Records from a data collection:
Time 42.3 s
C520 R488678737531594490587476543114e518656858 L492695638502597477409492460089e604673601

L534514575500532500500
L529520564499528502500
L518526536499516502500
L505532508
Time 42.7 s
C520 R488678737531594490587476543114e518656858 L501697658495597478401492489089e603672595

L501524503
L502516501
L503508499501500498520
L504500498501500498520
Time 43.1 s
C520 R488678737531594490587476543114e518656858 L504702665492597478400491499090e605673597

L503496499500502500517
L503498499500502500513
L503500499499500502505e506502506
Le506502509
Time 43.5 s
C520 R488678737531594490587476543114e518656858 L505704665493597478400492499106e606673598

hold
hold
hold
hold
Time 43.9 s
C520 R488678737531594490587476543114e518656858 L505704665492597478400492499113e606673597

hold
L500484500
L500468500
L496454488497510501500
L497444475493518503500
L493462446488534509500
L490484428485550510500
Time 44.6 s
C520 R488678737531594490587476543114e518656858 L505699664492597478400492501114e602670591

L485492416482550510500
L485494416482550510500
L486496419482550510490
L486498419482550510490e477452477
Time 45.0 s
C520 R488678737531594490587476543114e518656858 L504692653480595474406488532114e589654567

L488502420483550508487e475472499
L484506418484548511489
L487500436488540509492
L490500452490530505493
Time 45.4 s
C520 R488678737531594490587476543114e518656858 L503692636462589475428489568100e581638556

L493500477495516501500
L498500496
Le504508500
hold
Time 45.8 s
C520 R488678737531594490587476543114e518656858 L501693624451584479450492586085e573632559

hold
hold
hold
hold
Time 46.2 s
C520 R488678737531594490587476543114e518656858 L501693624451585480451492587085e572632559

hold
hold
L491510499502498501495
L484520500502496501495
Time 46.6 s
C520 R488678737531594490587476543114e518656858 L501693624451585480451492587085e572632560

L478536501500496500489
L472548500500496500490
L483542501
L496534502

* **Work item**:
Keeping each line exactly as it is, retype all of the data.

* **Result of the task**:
Time 42.3 s
C520 R488678737531594490587476543114e518656858 L492695638502597477409492460089e604673601

L534514575500532500500
L529520564499528502500
L518526536499516502500
L505532508
Time 42.7 s
C520 R488678737531594490587476543114e518656858 L501697658495597478401492489089e603672595

L501524503
L502516501
L503508499501500498520
L504500498501500498520
Time 43.1 s
C520 R488678737531594490587476543114e518656858 L504702665492597478400491499090e605673597

L503496499500502500517
L503498499500502500513
L503500499499500502505e506502506
Le506502509
Time 43.5 s
C520 R488678737531594490587476543114e518656858 L505704665493597478400492499106e606673598

hold
hold
hold
hold
Time 43.9 s
C520 R488678737531594490587476543114e518656858 L505704665492597478400492499113e606673597

hold
L500484500
L500468500
L496454488497510501500
L497444475493518503500
L493462446488534509500
L490484428485550510500
Time 44.6 s
C520 R488678737531594490587476543114e518656858 L505699664492597478400492501114e602670591

L485492416482550510500
L485494416482550510500
L486496419482550510490
L486498419482550510490e477452477
Time 45.0 s
C520 R488678737531594490587476543114e518656858 L504692653480595474406488532114e589654567

L488502420483550508487e475472499
L484506418484548511489
L487500436488540509492
L490500452490530505493
Time 45.4 s
C520 R488678737531594490587476543114e518656858 L503692636462589475428489568100e581638556

L493500477495516501500
L498500496
Le504508500
hold
Time 45.8 s
C520 R488678737531594490587476543114e518656858 L501693624451584479450492586085e573632559

hold
hold
hold
hold
Time 46.2 s
C520 R488678737531594490587476543114e518656858 L501693624451585480451492587085e572632559

hold
hold
L491510499502498501495
L484520500502496501495
Time 46.6 s
C520 R488678737531594490587476543114e518656858 L501693624451585480451492587085e572632560

L478536501500496500489
L472548500500496500490
L483542501
L496534502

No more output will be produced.